Evidence from gene-knockout studies shows that bone formation and resorption are regulated by nitric oxide (NO): mice deficient in endothelial NO synthase (eNOS) or cyclic guanosine 3',5'-monophosphate (cGMP)-dependent protein kinase (PKG) show bone abnormalities (Aguirre et al., 2001; Chae et al., 1997; Chikuda et al., 2004; Miyazawa et al., 2002; Otsuka et al., 1998; Talts et al., 1998) and inducible NO synthase (iNOS)-null mice show imbalances in bone osteogenenis (van't Hof et al., 2000). However, the mechanisms through which NO influences osteogenesis remain unclear.

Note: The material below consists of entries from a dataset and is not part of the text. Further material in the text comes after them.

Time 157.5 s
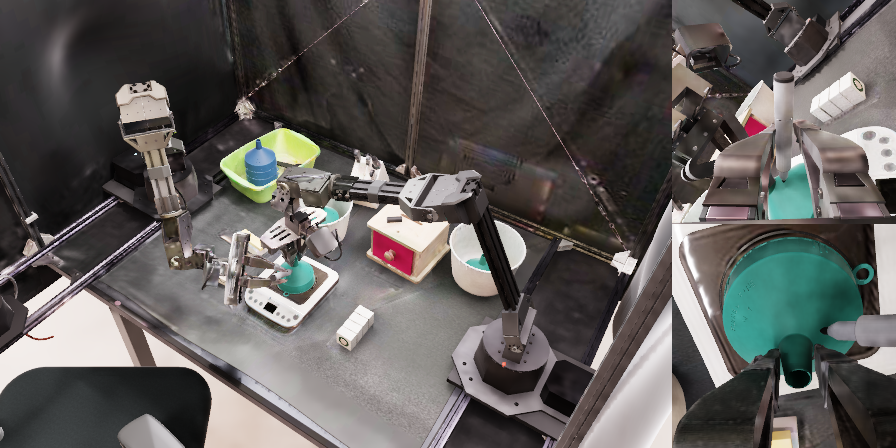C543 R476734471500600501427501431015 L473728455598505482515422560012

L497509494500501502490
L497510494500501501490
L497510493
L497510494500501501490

The transcription factor core binding factor 1 (Cbfa-1; also called AML-3, Runx-2 and PEBP.2) is a key mediator of bone differentiation. Cbfa-1 is required for osteoblastic cell differentiation and ossification (Franceschi and Xiao, 2003; Lian et al., 2004), and its expression correlates with the transition of osteoblasts from the proliferative to the differentiated phenotype (Pratap et al., 2003). Cbfa-1 is closely associated with osteogenic processes known to involve MMPs and NO. Cbfa-1 mediates NO-induced expression of genistein in murine bone marrow stromal cells (BMSCs) (Pan et al., 2005) and of osteoprotegerin in ovarectomized rats (Wang et al., 2004b) and the gene encoding MMP-13 is one of many regulated by Cbfa-1 in osteoblasts (Hess et al., 2001; Jimenez et al., 1999; Porte et al., 1999; Selvamurugan et al., 2000; Winchester et al., 2000).

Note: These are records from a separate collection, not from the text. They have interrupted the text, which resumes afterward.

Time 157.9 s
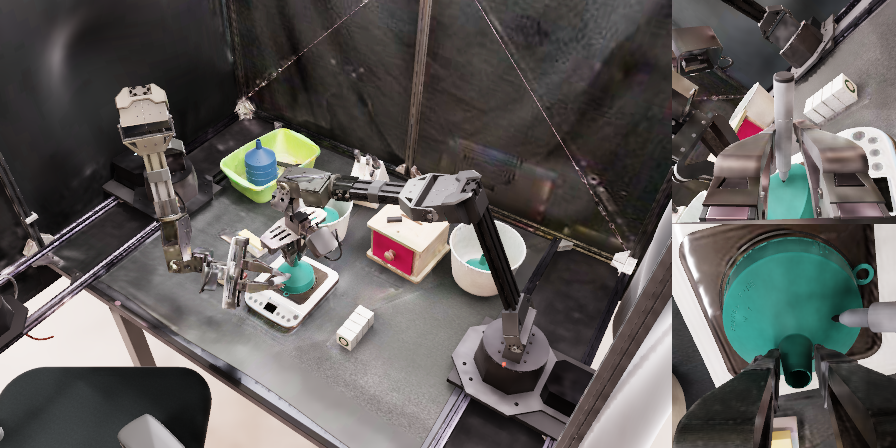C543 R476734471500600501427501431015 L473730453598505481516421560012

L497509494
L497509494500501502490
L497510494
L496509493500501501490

It was already known that NO is involved in bone metabolism, that Cbfa-1 is implicated in mediating MMP expression, and that NO regulates the expression and activity of MMP-13 in endothelium (Lopez-Rivera et al., 2005); this led us to investigate the mechanisms responsible for such actions. Here, we investigated the action of NO during differentiation of the osteoblastic cell line MC3T3-E1. NO induces MMP-13 expression and activity, a process in which Cbfa-1 is required. Our findings further indicate that NO might phosphorylate Cbfa-1 by PKG, thereby suggesting a molecular mechanism through which NO regulates bone metabolism.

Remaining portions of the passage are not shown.